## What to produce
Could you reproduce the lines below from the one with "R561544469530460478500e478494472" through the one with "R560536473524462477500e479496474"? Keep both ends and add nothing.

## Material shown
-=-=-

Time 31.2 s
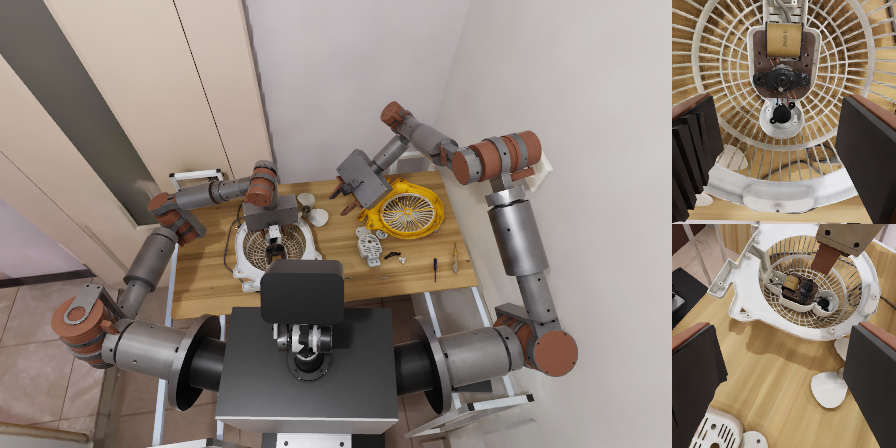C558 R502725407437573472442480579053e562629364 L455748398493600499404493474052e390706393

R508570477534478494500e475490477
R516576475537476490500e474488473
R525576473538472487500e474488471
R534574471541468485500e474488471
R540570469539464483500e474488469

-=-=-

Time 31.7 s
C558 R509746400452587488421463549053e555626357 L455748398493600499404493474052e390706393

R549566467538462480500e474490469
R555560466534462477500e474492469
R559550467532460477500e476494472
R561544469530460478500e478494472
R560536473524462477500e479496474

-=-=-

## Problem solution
R561544469530460478500e478494472
R560536473524462477500e479496474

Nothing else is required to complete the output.